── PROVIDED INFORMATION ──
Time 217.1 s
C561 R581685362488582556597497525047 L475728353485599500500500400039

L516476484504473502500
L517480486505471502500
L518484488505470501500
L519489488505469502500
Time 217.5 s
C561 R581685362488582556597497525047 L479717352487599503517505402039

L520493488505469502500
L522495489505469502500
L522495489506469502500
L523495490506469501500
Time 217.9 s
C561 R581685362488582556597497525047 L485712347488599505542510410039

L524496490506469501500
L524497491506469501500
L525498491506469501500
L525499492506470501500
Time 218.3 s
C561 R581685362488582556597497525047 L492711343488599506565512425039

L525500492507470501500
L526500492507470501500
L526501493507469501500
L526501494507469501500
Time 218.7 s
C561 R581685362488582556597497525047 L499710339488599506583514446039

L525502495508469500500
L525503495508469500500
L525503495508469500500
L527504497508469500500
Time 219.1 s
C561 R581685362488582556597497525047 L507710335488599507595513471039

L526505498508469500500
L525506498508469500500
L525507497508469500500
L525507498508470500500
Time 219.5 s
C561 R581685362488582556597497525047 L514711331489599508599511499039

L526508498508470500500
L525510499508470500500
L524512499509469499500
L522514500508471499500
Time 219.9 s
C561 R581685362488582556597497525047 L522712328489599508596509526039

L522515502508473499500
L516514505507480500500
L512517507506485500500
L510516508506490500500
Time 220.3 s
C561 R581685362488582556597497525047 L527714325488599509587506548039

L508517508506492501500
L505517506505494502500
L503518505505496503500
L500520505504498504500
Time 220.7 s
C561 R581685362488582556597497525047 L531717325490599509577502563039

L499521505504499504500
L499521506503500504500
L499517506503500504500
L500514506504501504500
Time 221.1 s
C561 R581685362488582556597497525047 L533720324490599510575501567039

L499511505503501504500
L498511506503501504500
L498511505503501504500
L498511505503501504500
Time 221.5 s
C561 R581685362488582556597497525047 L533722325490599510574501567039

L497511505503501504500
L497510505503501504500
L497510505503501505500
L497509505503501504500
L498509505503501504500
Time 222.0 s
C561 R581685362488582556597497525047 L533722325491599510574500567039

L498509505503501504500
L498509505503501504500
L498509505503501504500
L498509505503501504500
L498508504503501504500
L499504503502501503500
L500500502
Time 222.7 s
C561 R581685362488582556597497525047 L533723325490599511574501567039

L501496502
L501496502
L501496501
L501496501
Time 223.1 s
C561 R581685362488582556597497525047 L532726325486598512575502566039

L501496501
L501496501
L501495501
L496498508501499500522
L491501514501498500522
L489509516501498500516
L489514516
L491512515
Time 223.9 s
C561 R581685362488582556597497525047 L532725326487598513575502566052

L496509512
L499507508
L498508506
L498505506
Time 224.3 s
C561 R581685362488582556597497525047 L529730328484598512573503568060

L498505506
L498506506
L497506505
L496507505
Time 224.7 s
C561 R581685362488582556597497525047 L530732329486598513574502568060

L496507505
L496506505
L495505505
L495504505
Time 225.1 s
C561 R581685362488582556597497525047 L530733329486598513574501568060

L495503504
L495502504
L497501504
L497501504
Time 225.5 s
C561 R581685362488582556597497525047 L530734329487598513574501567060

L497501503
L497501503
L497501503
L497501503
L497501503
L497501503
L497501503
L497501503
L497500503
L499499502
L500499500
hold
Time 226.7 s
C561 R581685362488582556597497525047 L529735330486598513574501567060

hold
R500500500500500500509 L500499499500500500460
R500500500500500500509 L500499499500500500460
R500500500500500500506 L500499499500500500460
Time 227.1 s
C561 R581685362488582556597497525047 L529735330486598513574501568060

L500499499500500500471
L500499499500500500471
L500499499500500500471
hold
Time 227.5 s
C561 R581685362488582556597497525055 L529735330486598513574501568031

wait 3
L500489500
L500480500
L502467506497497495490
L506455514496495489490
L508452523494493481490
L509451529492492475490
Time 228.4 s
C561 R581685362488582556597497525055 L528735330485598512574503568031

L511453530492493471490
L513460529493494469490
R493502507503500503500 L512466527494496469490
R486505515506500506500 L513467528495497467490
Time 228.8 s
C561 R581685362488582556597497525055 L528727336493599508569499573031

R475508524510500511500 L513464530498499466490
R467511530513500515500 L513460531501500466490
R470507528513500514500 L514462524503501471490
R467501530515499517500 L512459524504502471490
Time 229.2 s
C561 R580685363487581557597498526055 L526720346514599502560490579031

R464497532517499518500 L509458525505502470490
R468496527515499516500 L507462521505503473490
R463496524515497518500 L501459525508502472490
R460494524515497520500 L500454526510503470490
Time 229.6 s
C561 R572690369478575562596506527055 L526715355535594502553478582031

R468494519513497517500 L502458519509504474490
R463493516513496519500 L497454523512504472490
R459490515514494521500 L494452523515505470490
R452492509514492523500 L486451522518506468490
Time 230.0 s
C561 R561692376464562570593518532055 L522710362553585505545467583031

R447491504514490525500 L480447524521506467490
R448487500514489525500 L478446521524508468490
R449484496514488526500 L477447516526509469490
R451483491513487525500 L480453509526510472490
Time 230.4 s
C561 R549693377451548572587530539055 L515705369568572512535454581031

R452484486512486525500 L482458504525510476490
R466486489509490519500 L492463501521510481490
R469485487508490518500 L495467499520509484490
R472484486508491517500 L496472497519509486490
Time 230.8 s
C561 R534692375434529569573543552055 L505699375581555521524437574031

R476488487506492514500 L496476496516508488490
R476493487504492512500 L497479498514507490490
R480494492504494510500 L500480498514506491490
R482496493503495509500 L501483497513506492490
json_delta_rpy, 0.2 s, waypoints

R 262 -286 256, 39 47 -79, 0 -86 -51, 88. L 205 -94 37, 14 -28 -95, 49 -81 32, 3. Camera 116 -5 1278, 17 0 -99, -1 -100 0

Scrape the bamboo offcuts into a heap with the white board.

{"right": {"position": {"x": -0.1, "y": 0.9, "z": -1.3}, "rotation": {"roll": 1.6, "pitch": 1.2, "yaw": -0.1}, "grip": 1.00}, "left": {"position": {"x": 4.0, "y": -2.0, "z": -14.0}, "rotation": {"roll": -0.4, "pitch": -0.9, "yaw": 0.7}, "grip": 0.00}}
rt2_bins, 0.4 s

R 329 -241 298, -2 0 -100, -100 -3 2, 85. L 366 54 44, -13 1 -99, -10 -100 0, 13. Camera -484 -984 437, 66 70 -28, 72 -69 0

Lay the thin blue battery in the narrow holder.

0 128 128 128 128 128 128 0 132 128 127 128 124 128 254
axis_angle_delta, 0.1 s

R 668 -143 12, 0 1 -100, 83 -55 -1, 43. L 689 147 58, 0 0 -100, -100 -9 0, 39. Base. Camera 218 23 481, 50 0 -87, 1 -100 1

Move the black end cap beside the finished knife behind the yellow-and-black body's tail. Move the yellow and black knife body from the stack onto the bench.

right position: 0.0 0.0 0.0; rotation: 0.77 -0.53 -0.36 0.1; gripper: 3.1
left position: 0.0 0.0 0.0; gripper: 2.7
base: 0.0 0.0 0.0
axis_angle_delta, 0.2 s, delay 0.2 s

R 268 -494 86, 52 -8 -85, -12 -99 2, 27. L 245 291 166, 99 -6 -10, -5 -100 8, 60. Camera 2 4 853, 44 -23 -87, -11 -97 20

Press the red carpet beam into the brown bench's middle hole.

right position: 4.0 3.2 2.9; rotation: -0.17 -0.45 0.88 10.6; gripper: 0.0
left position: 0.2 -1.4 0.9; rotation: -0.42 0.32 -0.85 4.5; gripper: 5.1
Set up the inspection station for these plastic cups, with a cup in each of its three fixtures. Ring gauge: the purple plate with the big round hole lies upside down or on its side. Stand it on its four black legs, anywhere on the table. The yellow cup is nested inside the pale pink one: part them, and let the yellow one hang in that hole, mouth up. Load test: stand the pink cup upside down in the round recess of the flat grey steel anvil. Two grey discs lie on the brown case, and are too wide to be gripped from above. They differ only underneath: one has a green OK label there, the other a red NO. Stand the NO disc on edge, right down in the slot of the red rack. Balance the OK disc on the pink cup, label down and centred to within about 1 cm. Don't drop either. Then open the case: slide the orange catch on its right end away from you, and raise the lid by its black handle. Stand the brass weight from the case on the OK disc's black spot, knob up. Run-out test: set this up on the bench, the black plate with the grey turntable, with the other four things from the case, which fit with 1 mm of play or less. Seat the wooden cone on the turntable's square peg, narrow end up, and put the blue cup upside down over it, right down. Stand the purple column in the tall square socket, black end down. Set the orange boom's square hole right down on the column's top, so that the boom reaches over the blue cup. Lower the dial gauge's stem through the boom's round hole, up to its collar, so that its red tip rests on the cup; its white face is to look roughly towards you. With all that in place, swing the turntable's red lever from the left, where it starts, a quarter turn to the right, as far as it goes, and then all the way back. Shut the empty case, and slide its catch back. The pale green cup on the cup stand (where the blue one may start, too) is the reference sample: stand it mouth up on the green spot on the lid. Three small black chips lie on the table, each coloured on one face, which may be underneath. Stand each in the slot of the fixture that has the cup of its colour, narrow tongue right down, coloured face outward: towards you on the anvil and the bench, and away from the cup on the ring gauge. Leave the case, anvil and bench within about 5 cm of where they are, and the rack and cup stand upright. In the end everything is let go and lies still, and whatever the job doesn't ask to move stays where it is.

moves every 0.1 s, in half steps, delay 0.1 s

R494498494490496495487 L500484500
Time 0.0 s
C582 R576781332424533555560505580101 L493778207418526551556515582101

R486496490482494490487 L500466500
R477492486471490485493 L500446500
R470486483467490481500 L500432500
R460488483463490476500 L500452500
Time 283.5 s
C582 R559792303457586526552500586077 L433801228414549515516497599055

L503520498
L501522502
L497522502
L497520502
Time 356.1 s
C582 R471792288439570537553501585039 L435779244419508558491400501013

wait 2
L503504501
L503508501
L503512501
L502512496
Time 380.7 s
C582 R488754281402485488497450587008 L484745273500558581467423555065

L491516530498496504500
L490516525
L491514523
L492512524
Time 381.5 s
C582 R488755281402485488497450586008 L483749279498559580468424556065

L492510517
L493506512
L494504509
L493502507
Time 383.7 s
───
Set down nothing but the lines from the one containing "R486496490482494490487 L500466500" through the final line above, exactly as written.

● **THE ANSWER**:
R486496490482494490487 L500466500
R477492486471490485493 L500446500
R470486483467490481500 L500432500
R460488483463490476500 L500452500
Time 283.5 s
C582 R559792303457586526552500586077 L433801228414549515516497599055

L503520498
L501522502
L497522502
L497520502
Time 356.1 s
C582 R471792288439570537553501585039 L435779244419508558491400501013

wait 2
L503504501
L503508501
L503512501
L502512496
Time 380.7 s
C582 R488754281402485488497450587008 L484745273500558581467423555065

L491516530498496504500
L490516525
L491514523
L492512524
Time 381.5 s
C582 R488755281402485488497450586008 L483749279498559580468424556065

L492510517
L493506512
L494504509
L493502507
Time 383.7 s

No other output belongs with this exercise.